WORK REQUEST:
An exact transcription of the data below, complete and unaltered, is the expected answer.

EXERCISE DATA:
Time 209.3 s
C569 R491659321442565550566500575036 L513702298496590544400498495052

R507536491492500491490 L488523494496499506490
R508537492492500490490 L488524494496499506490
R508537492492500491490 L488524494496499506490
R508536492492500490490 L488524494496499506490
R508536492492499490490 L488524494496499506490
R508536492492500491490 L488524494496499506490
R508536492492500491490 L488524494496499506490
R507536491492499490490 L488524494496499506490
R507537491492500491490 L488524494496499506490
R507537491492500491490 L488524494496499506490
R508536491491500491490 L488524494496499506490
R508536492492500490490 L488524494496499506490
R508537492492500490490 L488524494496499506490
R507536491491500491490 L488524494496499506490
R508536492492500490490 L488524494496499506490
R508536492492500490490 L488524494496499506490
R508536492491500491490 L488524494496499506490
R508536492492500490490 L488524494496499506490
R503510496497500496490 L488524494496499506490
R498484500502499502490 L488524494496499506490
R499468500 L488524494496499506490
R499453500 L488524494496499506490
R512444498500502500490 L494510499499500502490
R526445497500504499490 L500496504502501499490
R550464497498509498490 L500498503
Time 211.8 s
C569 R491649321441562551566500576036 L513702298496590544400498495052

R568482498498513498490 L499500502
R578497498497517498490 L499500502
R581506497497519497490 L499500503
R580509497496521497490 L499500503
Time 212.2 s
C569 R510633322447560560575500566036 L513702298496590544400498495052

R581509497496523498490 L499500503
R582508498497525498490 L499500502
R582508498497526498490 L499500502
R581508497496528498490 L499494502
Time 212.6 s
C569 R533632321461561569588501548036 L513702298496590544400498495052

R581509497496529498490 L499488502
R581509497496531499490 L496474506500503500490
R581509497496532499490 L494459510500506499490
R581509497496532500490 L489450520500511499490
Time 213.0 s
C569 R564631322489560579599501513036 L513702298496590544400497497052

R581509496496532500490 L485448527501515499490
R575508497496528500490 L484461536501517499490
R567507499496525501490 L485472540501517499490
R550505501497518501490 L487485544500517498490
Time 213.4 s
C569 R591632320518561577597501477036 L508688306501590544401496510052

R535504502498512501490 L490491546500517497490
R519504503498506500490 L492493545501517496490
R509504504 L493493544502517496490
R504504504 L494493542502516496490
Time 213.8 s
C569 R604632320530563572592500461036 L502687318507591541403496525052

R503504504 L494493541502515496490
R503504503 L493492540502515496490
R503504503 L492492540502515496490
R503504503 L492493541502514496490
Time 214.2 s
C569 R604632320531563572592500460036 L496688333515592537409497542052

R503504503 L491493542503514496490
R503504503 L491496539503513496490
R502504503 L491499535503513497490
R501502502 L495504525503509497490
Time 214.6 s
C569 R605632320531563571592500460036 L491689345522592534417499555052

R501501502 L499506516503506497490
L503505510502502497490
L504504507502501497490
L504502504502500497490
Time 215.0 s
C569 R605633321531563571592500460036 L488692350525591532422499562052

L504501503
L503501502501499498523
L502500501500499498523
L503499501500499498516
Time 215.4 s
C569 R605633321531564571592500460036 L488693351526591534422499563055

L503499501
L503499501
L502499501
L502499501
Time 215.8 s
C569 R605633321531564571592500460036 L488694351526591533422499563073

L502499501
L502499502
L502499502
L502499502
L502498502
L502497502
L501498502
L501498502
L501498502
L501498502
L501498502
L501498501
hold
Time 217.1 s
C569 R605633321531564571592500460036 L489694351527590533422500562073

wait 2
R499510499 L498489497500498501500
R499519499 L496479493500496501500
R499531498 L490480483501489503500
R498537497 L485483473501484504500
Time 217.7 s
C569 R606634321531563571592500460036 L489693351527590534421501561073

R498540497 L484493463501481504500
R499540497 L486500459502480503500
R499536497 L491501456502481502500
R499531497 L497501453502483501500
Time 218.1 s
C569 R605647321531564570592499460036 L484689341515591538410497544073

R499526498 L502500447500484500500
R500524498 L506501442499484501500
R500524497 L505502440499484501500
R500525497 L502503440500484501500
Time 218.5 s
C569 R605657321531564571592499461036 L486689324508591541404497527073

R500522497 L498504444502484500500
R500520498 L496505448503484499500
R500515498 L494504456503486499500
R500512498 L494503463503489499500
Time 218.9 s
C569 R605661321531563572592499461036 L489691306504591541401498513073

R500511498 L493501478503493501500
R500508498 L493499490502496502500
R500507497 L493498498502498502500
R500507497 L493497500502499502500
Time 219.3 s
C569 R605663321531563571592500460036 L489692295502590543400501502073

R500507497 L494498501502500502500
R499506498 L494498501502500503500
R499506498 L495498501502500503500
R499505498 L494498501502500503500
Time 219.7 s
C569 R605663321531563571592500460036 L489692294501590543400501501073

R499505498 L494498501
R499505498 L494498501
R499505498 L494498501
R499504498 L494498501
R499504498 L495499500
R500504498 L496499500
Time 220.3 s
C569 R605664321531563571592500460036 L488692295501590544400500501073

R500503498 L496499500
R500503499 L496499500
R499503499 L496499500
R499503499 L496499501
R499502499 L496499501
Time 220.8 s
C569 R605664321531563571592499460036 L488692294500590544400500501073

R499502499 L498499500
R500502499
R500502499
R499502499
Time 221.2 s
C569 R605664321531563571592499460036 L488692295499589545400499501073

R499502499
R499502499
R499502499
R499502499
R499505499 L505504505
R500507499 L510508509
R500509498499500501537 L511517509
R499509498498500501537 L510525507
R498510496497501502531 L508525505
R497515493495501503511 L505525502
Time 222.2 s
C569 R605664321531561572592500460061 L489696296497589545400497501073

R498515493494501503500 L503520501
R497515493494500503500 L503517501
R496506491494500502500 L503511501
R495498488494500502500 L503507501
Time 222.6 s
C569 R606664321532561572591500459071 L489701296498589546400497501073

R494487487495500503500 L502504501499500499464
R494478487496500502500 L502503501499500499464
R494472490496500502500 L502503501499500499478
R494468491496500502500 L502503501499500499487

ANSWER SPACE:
Time 209.3 s
C569 R491659321442565550566500575036 L513702298496590544400498495052

R507536491492500491490 L488523494496499506490
R508537492492500490490 L488524494496499506490
R508537492492500491490 L488524494496499506490
R508536492492500490490 L488524494496499506490
R508536492492499490490 L488524494496499506490
R508536492492500491490 L488524494496499506490
R508536492492500491490 L488524494496499506490
R507536491492499490490 L488524494496499506490
R507537491492500491490 L488524494496499506490
R507537491492500491490 L488524494496499506490
R508536491491500491490 L488524494496499506490
R508536492492500490490 L488524494496499506490
R508537492492500490490 L488524494496499506490
R507536491491500491490 L488524494496499506490
R508536492492500490490 L488524494496499506490
R508536492492500490490 L488524494496499506490
R508536492491500491490 L488524494496499506490
R508536492492500490490 L488524494496499506490
R503510496497500496490 L488524494496499506490
R498484500502499502490 L488524494496499506490
R499468500 L488524494496499506490
R499453500 L488524494496499506490
R512444498500502500490 L494510499499500502490
R526445497500504499490 L500496504502501499490
R550464497498509498490 L500498503
Time 211.8 s
C569 R491649321441562551566500576036 L513702298496590544400498495052

R568482498498513498490 L499500502
R578497498497517498490 L499500502
R581506497497519497490 L499500503
R580509497496521497490 L499500503
Time 212.2 s
C569 R510633322447560560575500566036 L513702298496590544400498495052

R581509497496523498490 L499500503
R582508498497525498490 L499500502
R582508498497526498490 L499500502
R581508497496528498490 L499494502
Time 212.6 s
C569 R533632321461561569588501548036 L513702298496590544400498495052

R581509497496529498490 L499488502
R581509497496531499490 L496474506500503500490
R581509497496532499490 L494459510500506499490
R581509497496532500490 L489450520500511499490
Time 213.0 s
C569 R564631322489560579599501513036 L513702298496590544400497497052

R581509496496532500490 L485448527501515499490
R575508497496528500490 L484461536501517499490
R567507499496525501490 L485472540501517499490
R550505501497518501490 L487485544500517498490
Time 213.4 s
C569 R591632320518561577597501477036 L508688306501590544401496510052

R535504502498512501490 L490491546500517497490
R519504503498506500490 L492493545501517496490
R509504504 L493493544502517496490
R504504504 L494493542502516496490
Time 213.8 s
C569 R604632320530563572592500461036 L502687318507591541403496525052

R503504504 L494493541502515496490
R503504503 L493492540502515496490
R503504503 L492492540502515496490
R503504503 L492493541502514496490
Time 214.2 s
C569 R604632320531563572592500460036 L496688333515592537409497542052

R503504503 L491493542503514496490
R503504503 L491496539503513496490
R502504503 L491499535503513497490
R501502502 L495504525503509497490
Time 214.6 s
C569 R605632320531563571592500460036 L491689345522592534417499555052

R501501502 L499506516503506497490
L503505510502502497490
L504504507502501497490
L504502504502500497490
Time 215.0 s
C569 R605633321531563571592500460036 L488692350525591532422499562052

L504501503
L503501502501499498523
L502500501500499498523
L503499501500499498516
Time 215.4 s
C569 R605633321531564571592500460036 L488693351526591534422499563055

L503499501
L503499501
L502499501
L502499501
Time 215.8 s
C569 R605633321531564571592500460036 L488694351526591533422499563073

L502499501
L502499502
L502499502
L502499502
L502498502
L502497502
L501498502
L501498502
L501498502
L501498502
L501498502
L501498501
hold
Time 217.1 s
C569 R605633321531564571592500460036 L489694351527590533422500562073

wait 2
R499510499 L498489497500498501500
R499519499 L496479493500496501500
R499531498 L490480483501489503500
R498537497 L485483473501484504500
Time 217.7 s
C569 R606634321531563571592500460036 L489693351527590534421501561073

R498540497 L484493463501481504500
R499540497 L486500459502480503500
R499536497 L491501456502481502500
R499531497 L497501453502483501500
Time 218.1 s
C569 R605647321531564570592499460036 L484689341515591538410497544073

R499526498 L502500447500484500500
R500524498 L506501442499484501500
R500524497 L505502440499484501500
R500525497 L502503440500484501500
Time 218.5 s
C569 R605657321531564571592499461036 L486689324508591541404497527073

R500522497 L498504444502484500500
R500520498 L496505448503484499500
R500515498 L494504456503486499500
R500512498 L494503463503489499500
Time 218.9 s
C569 R605661321531563572592499461036 L489691306504591541401498513073

R500511498 L493501478503493501500
R500508498 L493499490502496502500
R500507497 L493498498502498502500
R500507497 L493497500502499502500
Time 219.3 s
C569 R605663321531563571592500460036 L489692295502590543400501502073

R500507497 L494498501502500502500
R499506498 L494498501502500503500
R499506498 L495498501502500503500
R499505498 L494498501502500503500
Time 219.7 s
C569 R605663321531563571592500460036 L489692294501590543400501501073

R499505498 L494498501
R499505498 L494498501
R499505498 L494498501
R499504498 L494498501
R499504498 L495499500
R500504498 L496499500
Time 220.3 s
C569 R605664321531563571592500460036 L488692295501590544400500501073

R500503498 L496499500
R500503499 L496499500
R499503499 L496499500
R499503499 L496499501
R499502499 L496499501
Time 220.8 s
C569 R605664321531563571592499460036 L488692294500590544400500501073

R499502499 L498499500
R500502499
R500502499
R499502499
Time 221.2 s
C569 R605664321531563571592499460036 L488692295499589545400499501073

R499502499
R499502499
R499502499
R499502499
R499505499 L505504505
R500507499 L510508509
R500509498499500501537 L511517509
R499509498498500501537 L510525507
R498510496497501502531 L508525505
R497515493495501503511 L505525502
Time 222.2 s
C569 R605664321531561572592500460061 L489696296497589545400497501073

R498515493494501503500 L503520501
R497515493494500503500 L503517501
R496506491494500502500 L503511501
R495498488494500502500 L503507501
Time 222.6 s
C569 R606664321532561572591500459071 L489701296498589546400497501073

R494487487495500503500 L502504501499500499464
R494478487496500502500 L502503501499500499464
R494472490496500502500 L502503501499500499478
R494468491496500502500 L502503501499500499487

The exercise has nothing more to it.